Why the Niners Match Up Best Against the Redskins


Dec 30, 2012; Landover, MD, USA; Washington Redskins quarterback Robert Griffin III (10) runs for a first down against the Dallas Cowboys during the second half at FedEX Field. The Redskins won 28 – 18. Mandatory Credit: Brad Mills-USA Today Sports

The 49ers may have a first-round bye, but their first playoff game won’t be easy.

San Francisco will likely have to face Green Bay, and if the Packers lose, they will face either the Seahawks or Redskins. All three are ten-win teams, two won their division, and the one that didn’t, (Seattle) had 11 wins and thrashed the 49ers in Week 16.

Colin Kaepernick and company have the talent to be Super Bowl contenders, and they also have the benefit of playing their first playoff game at home. However, they will still have trouble, as they were outscored 70-56 by those teams (they played Seattle twice and Green Bay once).

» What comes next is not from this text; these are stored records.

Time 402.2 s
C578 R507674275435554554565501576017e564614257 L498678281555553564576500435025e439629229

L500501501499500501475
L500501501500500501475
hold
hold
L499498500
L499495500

The 49ers beat the Packers at Lambeau Field in Week 1, but if they clash with the Packers, it will be at Candlestick Park. Still, it won’t be easy to beat the dangerous Aaron Rodgers and his crew, who have an explosive offense and a capable defense. While their defense isn’t known for being the most gifted, they have an incredible defensive coordinator in Dom Capers and the 11th ranked defense in the league.

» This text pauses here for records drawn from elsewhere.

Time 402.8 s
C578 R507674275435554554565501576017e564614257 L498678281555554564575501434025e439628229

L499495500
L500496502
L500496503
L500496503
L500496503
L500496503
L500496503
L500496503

Green Bay doesn’t have much of a running game or an offensive line, though, so Aldon Smith should be able to have a field day. If San Francisco is going to succeed against Green Bay, they need a defensive gameplan focused on making Rodgers tear them apart. The 49ers have a good defense, and if they can get to Rodgers like Seattle did in Week 3, they can find success.

Against the Redskins, the 49ers could definitely find success, but they will need Kaepernick. Taking away the run by going up early and putting the game in the hands of RGIII would help, and keeping the play-calling balanced would be huge. Greg Roman tends to get pass-happy, and even a weak defense like Washington’s can stop the 49ers if the play calls are uneven.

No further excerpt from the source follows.